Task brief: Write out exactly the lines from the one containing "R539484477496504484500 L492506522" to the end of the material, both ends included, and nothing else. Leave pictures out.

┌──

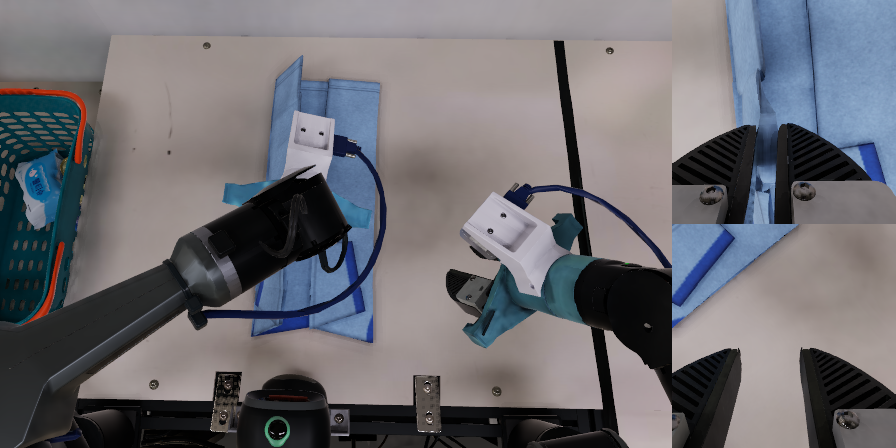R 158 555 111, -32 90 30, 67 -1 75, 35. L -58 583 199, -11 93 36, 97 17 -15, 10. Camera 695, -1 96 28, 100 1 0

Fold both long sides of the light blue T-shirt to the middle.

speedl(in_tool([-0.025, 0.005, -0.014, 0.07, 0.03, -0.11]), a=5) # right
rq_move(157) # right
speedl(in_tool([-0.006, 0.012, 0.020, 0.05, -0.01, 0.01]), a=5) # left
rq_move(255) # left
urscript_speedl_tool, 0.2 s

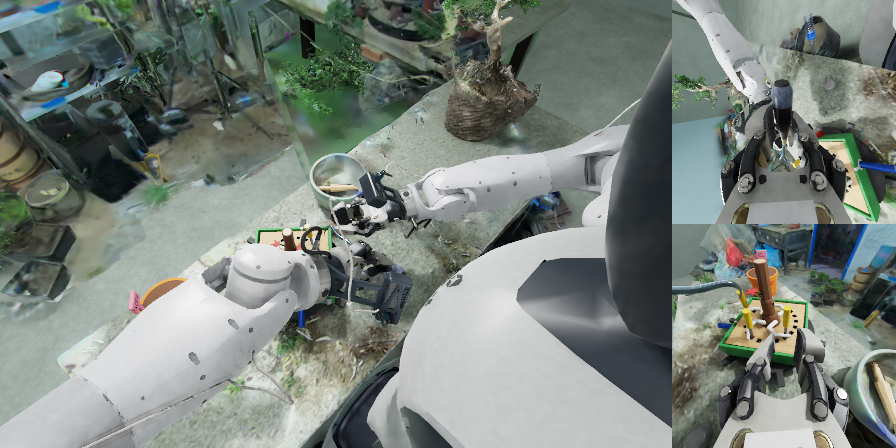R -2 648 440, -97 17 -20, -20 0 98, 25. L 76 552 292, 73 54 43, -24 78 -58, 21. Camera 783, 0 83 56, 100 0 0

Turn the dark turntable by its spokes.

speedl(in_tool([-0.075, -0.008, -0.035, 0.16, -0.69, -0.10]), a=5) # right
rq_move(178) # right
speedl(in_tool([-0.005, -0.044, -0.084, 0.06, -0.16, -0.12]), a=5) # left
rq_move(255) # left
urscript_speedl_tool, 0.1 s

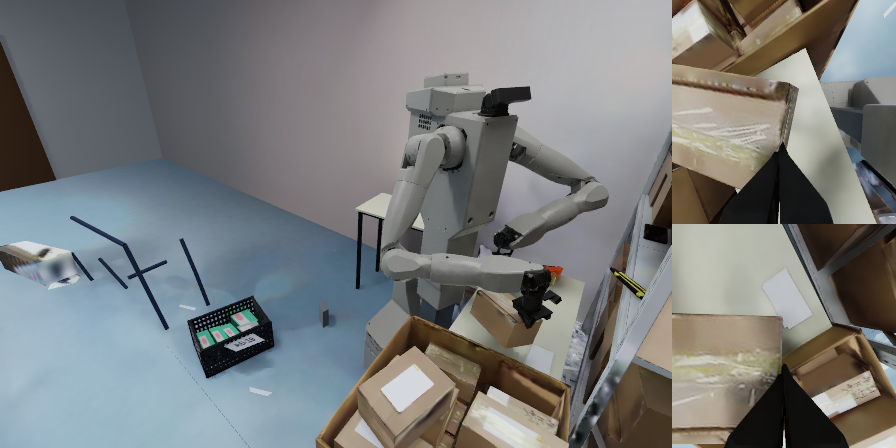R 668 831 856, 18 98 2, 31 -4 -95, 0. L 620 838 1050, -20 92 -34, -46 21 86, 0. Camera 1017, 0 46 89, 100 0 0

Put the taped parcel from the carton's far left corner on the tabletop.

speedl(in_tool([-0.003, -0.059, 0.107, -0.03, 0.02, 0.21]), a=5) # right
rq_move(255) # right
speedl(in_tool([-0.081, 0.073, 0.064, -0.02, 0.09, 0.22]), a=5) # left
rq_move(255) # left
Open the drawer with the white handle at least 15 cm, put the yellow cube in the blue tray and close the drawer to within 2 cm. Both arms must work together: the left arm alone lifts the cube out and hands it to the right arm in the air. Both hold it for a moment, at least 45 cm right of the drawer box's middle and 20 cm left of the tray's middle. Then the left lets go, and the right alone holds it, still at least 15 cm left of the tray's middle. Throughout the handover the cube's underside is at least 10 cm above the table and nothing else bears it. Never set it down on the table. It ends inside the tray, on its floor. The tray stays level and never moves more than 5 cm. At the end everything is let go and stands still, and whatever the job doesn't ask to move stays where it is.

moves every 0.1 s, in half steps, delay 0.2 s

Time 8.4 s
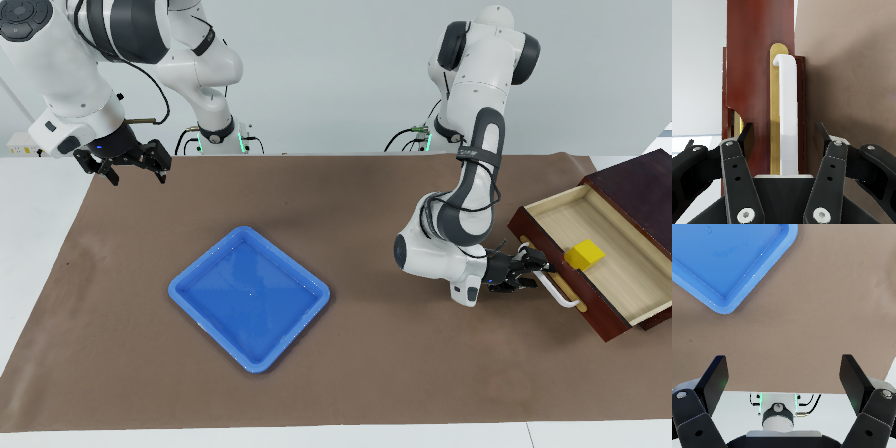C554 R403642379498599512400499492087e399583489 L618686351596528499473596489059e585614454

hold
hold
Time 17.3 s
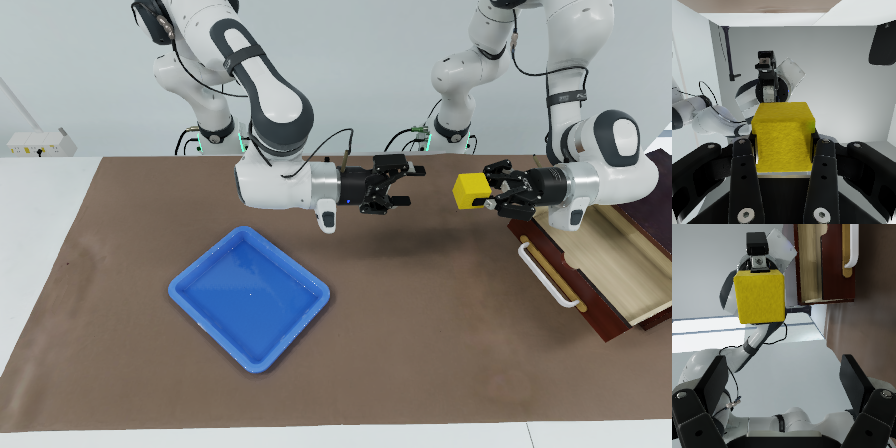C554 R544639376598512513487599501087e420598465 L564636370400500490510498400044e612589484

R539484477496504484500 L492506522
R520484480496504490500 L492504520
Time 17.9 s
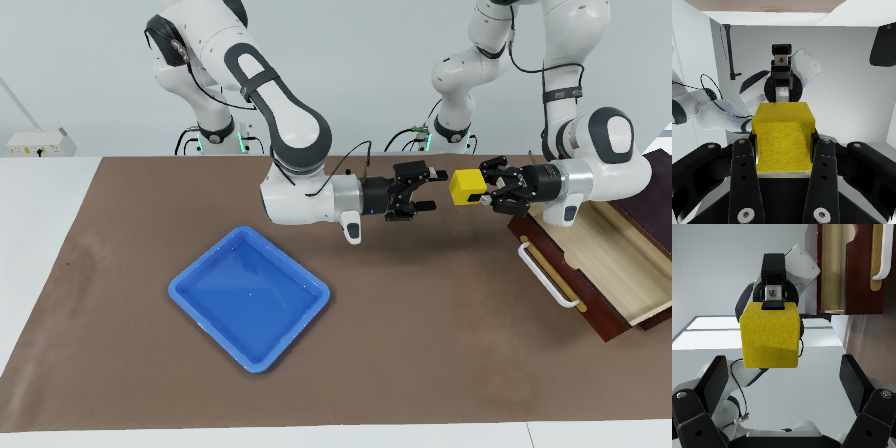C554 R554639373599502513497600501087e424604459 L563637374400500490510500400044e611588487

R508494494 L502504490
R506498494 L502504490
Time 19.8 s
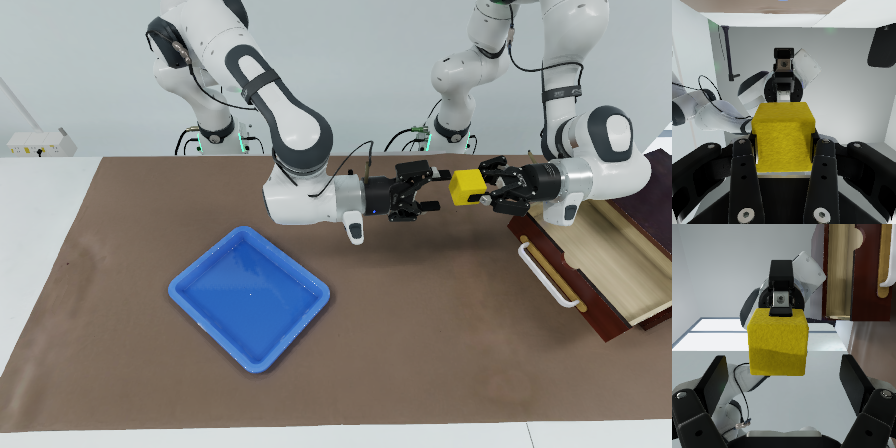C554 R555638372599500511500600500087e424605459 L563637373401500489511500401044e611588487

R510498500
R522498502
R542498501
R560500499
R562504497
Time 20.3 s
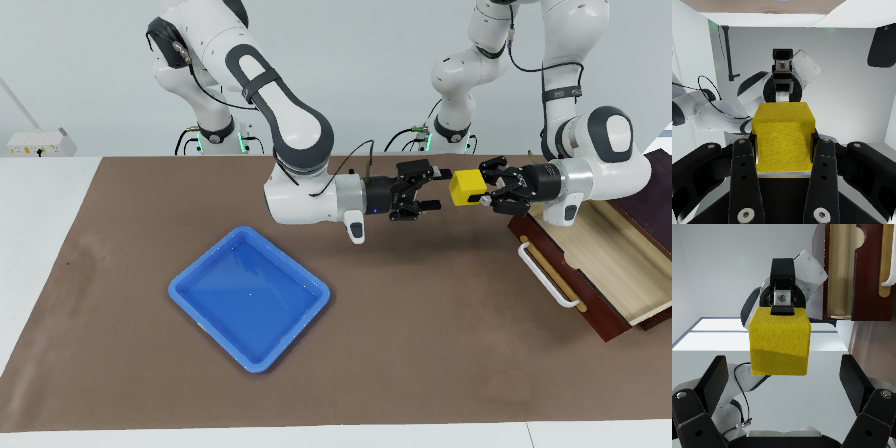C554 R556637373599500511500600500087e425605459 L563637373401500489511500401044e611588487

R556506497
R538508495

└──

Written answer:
R539484477496504484500 L492506522
R520484480496504490500 L492504520
Time 17.9 s
C554 R554639373599502513497600501087e424604459 L563637374400500490510500400044e611588487

R508494494 L502504490
R506498494 L502504490
Time 19.8 s
C554 R555638372599500511500600500087e424605459 L563637373401500489511500401044e611588487

R510498500
R522498502
R542498501
R560500499
R562504497
Time 20.3 s
C554 R556637373599500511500600500087e425605459 L563637373401500489511500401044e611588487

R556506497
R538508495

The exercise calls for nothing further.